Акцент на удобстве и доступности костюма, осознание потенциала элегантной/повседневной одежды подразумевали синтез моды с жизнью. Воплощением этого подхода стал повседневный шик от Анны Кляйн, Кельвина Кляйна, Ральфа Лорена и многих американских модельеров готовой одежды. Для производства женских вещей использовались новые материалы, такие как лайкра. Повседневная одежда для мужчин, в свою очередь, соответствовала научным и профессиональным стандартам: дизайнеры, ориентированные на любительский рынок, шили коллекции из высокотехнологичных тканей. Граница между профессионалом и любителем исчезала, и это сообщало спортивному костюму любопытные коннотации: оказалось, что можно выступать (или делать вид, что выступаешь) как спортсмен, даже если это не так, и даже на досуге (поскольку спортивный костюм—это одежда для отдыха) можно выглядеть и одеваться как профессионал. И здесь мы снова сталкиваемся с парадоксом, с противоречием между спортом и костюмом, спортом и бизнесом, комфортом и парадностью, технологичностью и традиционностью. Тем не менее, несмотря на противоречивую семантику, спорт и костюм, взятые вместе, репрезентируют и пропагандируют традиционные представления о маскулинности, которая ассоциируется с силой, рациональностью, целеустремленностью, сосредоточенностью, соперничеством и в конечном счете с борьбой и победой. Но что происходит, когда спортивный костюм надевает не профессионал, соревнующийся на спортивной арене? Что происходит, когда удобство замещает дисциплину и перформанс? Что происходит с представлениями о маскулинности, если репрезентирующие ее предметы гардероба помещаются в новый контекст?

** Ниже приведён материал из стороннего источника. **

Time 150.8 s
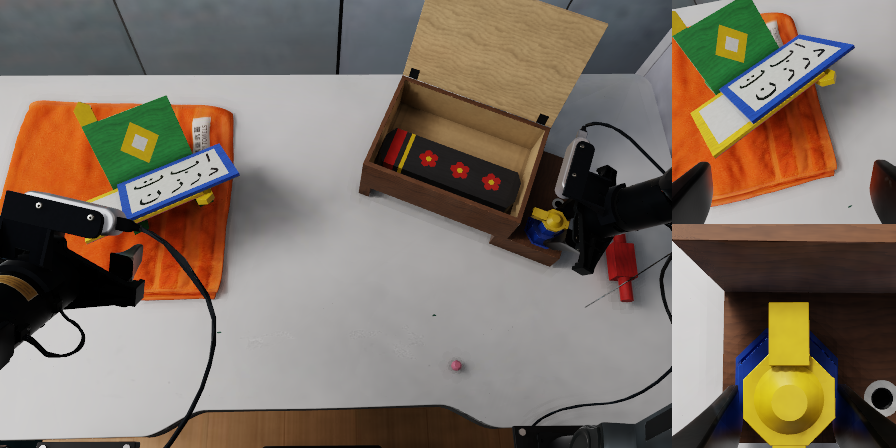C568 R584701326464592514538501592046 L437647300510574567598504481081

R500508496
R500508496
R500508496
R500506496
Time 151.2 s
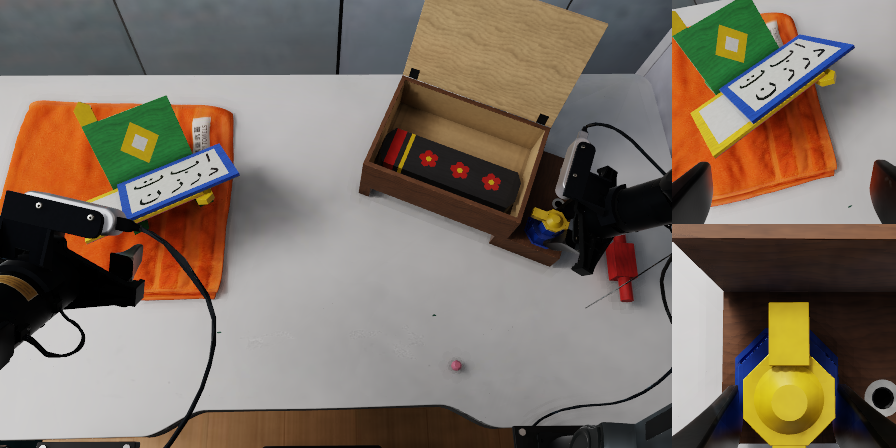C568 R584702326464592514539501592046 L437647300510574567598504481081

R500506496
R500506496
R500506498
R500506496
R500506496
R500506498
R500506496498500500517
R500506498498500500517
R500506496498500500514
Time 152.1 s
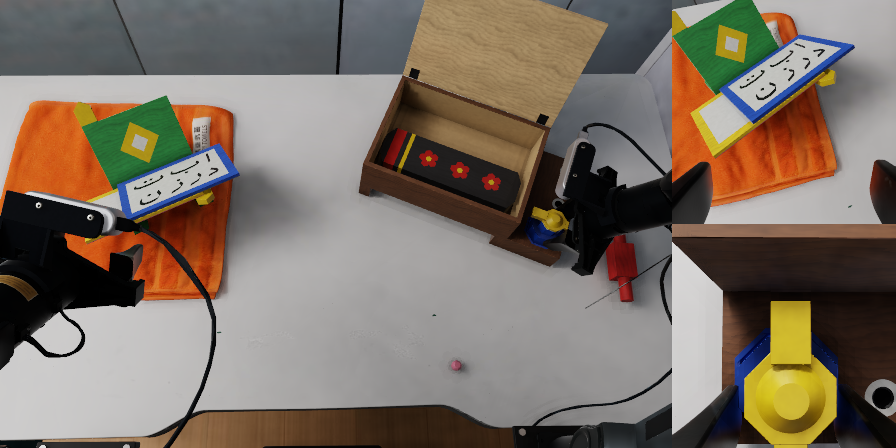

История потребления спортивного костюма — это процесс перестройки властных отношений, распространения профессиональных компетенций на сферы досуга и повседневной жизни и борьбы за права угнетенных — в том числе за право потреблять и конкурировать на равных. Спортивный костюм олицетворял собой социальную справедливость и в полной мере соответствовал духу времени. Этому способствовали развитие технологий в области текстильного производства, а также демократичность и удобство самого костюма. И между тем в XXI веке—по крайней мере, в Британии—спортивный костюм ассоциируется с антиобщественной деятельностью. Он превратился в фирменный знак обездоленного класса: бунтовщиков, воров, безработных, возмущенной молодежи в возмутительно одинаковых дешевых серых спортивных костюмах. Это больше не атрибут одинокого бунтовщика. Теперь это символ армии, угрожающей статус-кво. Во всяком случае, именно так спортивный костюм описывается сегодня средствами массовой информации.